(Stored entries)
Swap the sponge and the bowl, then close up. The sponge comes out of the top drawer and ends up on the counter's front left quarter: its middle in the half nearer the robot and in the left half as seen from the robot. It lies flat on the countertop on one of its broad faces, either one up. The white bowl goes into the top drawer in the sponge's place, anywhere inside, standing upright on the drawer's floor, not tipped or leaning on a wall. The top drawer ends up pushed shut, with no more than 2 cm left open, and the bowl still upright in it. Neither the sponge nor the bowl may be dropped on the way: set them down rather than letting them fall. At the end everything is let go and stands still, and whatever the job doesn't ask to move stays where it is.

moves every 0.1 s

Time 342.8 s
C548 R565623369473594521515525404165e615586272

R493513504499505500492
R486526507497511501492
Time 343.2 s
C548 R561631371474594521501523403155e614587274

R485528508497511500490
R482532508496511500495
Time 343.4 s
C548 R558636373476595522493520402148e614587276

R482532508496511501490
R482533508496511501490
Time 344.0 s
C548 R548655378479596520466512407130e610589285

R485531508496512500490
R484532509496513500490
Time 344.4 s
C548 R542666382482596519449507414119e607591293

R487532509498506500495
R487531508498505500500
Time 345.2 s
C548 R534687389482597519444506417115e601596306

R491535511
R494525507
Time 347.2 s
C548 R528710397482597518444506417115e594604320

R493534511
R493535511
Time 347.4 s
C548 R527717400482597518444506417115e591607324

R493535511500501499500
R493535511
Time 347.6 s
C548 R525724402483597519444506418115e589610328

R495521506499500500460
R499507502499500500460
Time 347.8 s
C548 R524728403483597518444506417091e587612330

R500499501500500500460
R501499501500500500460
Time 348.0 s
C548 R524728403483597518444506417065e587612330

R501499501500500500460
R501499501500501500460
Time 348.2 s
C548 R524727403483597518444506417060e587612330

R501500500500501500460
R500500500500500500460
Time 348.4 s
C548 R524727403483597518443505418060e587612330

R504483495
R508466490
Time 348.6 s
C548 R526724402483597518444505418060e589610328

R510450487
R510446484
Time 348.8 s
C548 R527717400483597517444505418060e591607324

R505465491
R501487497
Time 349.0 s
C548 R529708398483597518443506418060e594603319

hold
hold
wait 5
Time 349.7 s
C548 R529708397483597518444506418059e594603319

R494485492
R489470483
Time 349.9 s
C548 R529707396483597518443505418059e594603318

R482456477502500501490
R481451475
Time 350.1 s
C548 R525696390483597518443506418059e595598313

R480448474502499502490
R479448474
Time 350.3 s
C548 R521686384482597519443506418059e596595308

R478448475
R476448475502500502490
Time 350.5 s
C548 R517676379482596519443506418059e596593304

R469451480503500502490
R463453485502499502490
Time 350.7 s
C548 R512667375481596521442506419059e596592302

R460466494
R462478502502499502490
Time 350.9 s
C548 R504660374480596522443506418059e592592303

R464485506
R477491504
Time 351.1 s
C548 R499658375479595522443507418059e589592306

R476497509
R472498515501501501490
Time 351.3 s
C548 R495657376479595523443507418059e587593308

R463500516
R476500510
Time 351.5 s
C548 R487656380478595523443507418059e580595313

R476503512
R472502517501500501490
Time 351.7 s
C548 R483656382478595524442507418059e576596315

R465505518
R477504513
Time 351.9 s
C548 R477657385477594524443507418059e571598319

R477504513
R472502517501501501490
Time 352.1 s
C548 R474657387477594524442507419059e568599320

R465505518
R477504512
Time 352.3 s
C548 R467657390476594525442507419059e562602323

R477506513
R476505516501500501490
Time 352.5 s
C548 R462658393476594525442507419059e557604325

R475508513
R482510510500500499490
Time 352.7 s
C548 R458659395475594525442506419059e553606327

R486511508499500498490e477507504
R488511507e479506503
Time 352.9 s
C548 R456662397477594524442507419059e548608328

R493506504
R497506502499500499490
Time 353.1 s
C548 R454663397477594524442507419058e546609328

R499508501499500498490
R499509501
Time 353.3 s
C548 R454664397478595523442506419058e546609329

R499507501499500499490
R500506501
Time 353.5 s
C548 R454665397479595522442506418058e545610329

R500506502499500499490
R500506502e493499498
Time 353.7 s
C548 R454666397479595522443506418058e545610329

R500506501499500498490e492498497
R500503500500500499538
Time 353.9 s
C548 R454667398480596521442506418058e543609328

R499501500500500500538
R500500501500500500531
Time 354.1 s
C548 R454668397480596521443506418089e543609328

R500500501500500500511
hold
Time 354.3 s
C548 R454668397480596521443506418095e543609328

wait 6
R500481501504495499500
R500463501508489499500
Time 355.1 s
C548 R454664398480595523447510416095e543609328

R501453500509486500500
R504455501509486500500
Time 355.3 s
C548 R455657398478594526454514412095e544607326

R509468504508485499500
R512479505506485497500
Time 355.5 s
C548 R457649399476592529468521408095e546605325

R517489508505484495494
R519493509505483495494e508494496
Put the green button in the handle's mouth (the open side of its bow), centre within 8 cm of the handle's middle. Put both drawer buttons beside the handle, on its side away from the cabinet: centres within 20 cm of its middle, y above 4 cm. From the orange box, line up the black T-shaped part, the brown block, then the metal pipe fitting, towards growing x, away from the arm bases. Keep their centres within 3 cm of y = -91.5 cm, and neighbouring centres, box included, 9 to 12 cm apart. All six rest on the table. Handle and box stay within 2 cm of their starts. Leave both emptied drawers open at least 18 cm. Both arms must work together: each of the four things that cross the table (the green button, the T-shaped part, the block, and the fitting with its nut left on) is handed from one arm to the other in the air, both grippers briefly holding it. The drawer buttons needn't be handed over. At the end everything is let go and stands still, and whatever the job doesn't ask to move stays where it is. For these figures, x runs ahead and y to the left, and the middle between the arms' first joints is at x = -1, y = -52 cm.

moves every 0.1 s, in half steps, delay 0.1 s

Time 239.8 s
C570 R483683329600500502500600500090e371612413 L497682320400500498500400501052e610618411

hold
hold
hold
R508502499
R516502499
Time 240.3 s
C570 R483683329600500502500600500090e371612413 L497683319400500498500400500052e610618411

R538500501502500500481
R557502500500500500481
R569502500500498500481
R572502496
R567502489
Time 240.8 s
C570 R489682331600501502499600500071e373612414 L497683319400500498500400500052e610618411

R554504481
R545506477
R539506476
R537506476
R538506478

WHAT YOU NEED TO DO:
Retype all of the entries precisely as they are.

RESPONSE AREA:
Swap the sponge and the bowl, then close up. The sponge comes out of the top drawer and ends up on the counter's front left quarter: its middle in the half nearer the robot and in the left half as seen from the robot. It lies flat on the countertop on one of its broad faces, either one up. The white bowl goes into the top drawer in the sponge's place, anywhere inside, standing upright on the drawer's floor, not tipped or leaning on a wall. The top drawer ends up pushed shut, with no more than 2 cm left open, and the bowl still upright in it. Neither the sponge nor the bowl may be dropped on the way: set them down rather than letting them fall. At the end everything is let go and stands still, and whatever the job doesn't ask to move stays where it is.

moves every 0.1 s

Time 342.8 s
C548 R565623369473594521515525404165e615586272

R493513504499505500492
R486526507497511501492
Time 343.2 s
C548 R561631371474594521501523403155e614587274

R485528508497511500490
R482532508496511500495
Time 343.4 s
C548 R558636373476595522493520402148e614587276

R482532508496511501490
R482533508496511501490
Time 344.0 s
C548 R548655378479596520466512407130e610589285

R485531508496512500490
R484532509496513500490
Time 344.4 s
C548 R542666382482596519449507414119e607591293

R487532509498506500495
R487531508498505500500
Time 345.2 s
C548 R534687389482597519444506417115e601596306

R491535511
R494525507
Time 347.2 s
C548 R528710397482597518444506417115e594604320

R493534511
R493535511
Time 347.4 s
C548 R527717400482597518444506417115e591607324

R493535511500501499500
R493535511
Time 347.6 s
C548 R525724402483597519444506418115e589610328

R495521506499500500460
R499507502499500500460
Time 347.8 s
C548 R524728403483597518444506417091e587612330

R500499501500500500460
R501499501500500500460
Time 348.0 s
C548 R524728403483597518444506417065e587612330

R501499501500500500460
R501499501500501500460
Time 348.2 s
C548 R524727403483597518444506417060e587612330

R501500500500501500460
R500500500500500500460
Time 348.4 s
C548 R524727403483597518443505418060e587612330

R504483495
R508466490
Time 348.6 s
C548 R526724402483597518444505418060e589610328

R510450487
R510446484
Time 348.8 s
C548 R527717400483597517444505418060e591607324

R505465491
R501487497
Time 349.0 s
C548 R529708398483597518443506418060e594603319

hold
hold
wait 5
Time 349.7 s
C548 R529708397483597518444506418059e594603319

R494485492
R489470483
Time 349.9 s
C548 R529707396483597518443505418059e594603318

R482456477502500501490
R481451475
Time 350.1 s
C548 R525696390483597518443506418059e595598313

R480448474502499502490
R479448474
Time 350.3 s
C548 R521686384482597519443506418059e596595308

R478448475
R476448475502500502490
Time 350.5 s
C548 R517676379482596519443506418059e596593304

R469451480503500502490
R463453485502499502490
Time 350.7 s
C548 R512667375481596521442506419059e596592302

R460466494
R462478502502499502490
Time 350.9 s
C548 R504660374480596522443506418059e592592303

R464485506
R477491504
Time 351.1 s
C548 R499658375479595522443507418059e589592306

R476497509
R472498515501501501490
Time 351.3 s
C548 R495657376479595523443507418059e587593308

R463500516
R476500510
Time 351.5 s
C548 R487656380478595523443507418059e580595313

R476503512
R472502517501500501490
Time 351.7 s
C548 R483656382478595524442507418059e576596315

R465505518
R477504513
Time 351.9 s
C548 R477657385477594524443507418059e571598319

R477504513
R472502517501501501490
Time 352.1 s
C548 R474657387477594524442507419059e568599320

R465505518
R477504512
Time 352.3 s
C548 R467657390476594525442507419059e562602323

R477506513
R476505516501500501490
Time 352.5 s
C548 R462658393476594525442507419059e557604325

R475508513
R482510510500500499490
Time 352.7 s
C548 R458659395475594525442506419059e553606327

R486511508499500498490e477507504
R488511507e479506503
Time 352.9 s
C548 R456662397477594524442507419059e548608328

R493506504
R497506502499500499490
Time 353.1 s
C548 R454663397477594524442507419058e546609328

R499508501499500498490
R499509501
Time 353.3 s
C548 R454664397478595523442506419058e546609329

R499507501499500499490
R500506501
Time 353.5 s
C548 R454665397479595522442506418058e545610329

R500506502499500499490
R500506502e493499498
Time 353.7 s
C548 R454666397479595522443506418058e545610329

R500506501499500498490e492498497
R500503500500500499538
Time 353.9 s
C548 R454667398480596521442506418058e543609328

R499501500500500500538
R500500501500500500531
Time 354.1 s
C548 R454668397480596521443506418089e543609328

R500500501500500500511
hold
Time 354.3 s
C548 R454668397480596521443506418095e543609328

wait 6
R500481501504495499500
R500463501508489499500
Time 355.1 s
C548 R454664398480595523447510416095e543609328

R501453500509486500500
R504455501509486500500
Time 355.3 s
C548 R455657398478594526454514412095e544607326

R509468504508485499500
R512479505506485497500
Time 355.5 s
C548 R457649399476592529468521408095e546605325

R517489508505484495494
R519493509505483495494e508494496
Put the green button in the handle's mouth (the open side of its bow), centre within 8 cm of the handle's middle. Put both drawer buttons beside the handle, on its side away from the cabinet: centres within 20 cm of its middle, y above 4 cm. From the orange box, line up the black T-shaped part, the brown block, then the metal pipe fitting, towards growing x, away from the arm bases. Keep their centres within 3 cm of y = -91.5 cm, and neighbouring centres, box included, 9 to 12 cm apart. All six rest on the table. Handle and box stay within 2 cm of their starts. Leave both emptied drawers open at least 18 cm. Both arms must work together: each of the four things that cross the table (the green button, the T-shaped part, the block, and the fitting with its nut left on) is handed from one arm to the other in the air, both grippers briefly holding it. The drawer buttons needn't be handed over. At the end everything is let go and stands still, and whatever the job doesn't ask to move stays where it is. For these figures, x runs ahead and y to the left, and the middle between the arms' first joints is at x = -1, y = -52 cm.

moves every 0.1 s, in half steps, delay 0.1 s

Time 239.8 s
C570 R483683329600500502500600500090e371612413 L497682320400500498500400501052e610618411

hold
hold
hold
R508502499
R516502499
Time 240.3 s
C570 R483683329600500502500600500090e371612413 L497683319400500498500400500052e610618411

R538500501502500500481
R557502500500500500481
R569502500500498500481
R572502496
R567502489
Time 240.8 s
C570 R489682331600501502499600500071e373612414 L497683319400500498500400500052e610618411

R554504481
R545506477
R539506476
R537506476
R538506478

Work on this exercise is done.